While Pence’s projected revenue growth was generally on target, he also assumed only 1.5 percent growth in the state budget.

Kenley wouldn’t say whether that’s feasible but acknowledged the pent-up demand for spending in some agencies and in education after years of cuts.

“We can make it be 1.5 percent. We can make it be zero if we want,” he said. “The question will be will that reflect the priorities we have and the investments we want to make and where we want the money to go.”

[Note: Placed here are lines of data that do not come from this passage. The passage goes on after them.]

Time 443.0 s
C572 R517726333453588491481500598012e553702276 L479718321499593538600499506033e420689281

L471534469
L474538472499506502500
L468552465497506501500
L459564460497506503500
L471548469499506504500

Based on appropriations for the current budget, a 1.5 percent increase would provide about $425 million in new spending.

Medicaid growth alone could eat up $265 million of that in the new budget, according to new projections. Medicaid is a joint federal-state program providing health care for the poor.

State support for the joint program would need to rise from $1.882 billion to nearly $2.1 billion, the new data showed.

Some increase is expected every year. The forecast anticipates additional growth because of 92,000 Hoosiers enrolling who are already eligible but not on the program.

This is based on an assumption that some might lose the coverage they have or be forced on by the federal individual mandate to have insurance.

The forecast does not expand Medicaid services or eligibility.

Kenley said he isn’t sure he trusts that the federal government will keep paying its share – “particularly when they are dead broke.”

Brown also said education will be the top priority. A 1 percent increase in funding for Indiana schools costs the state about $65 million.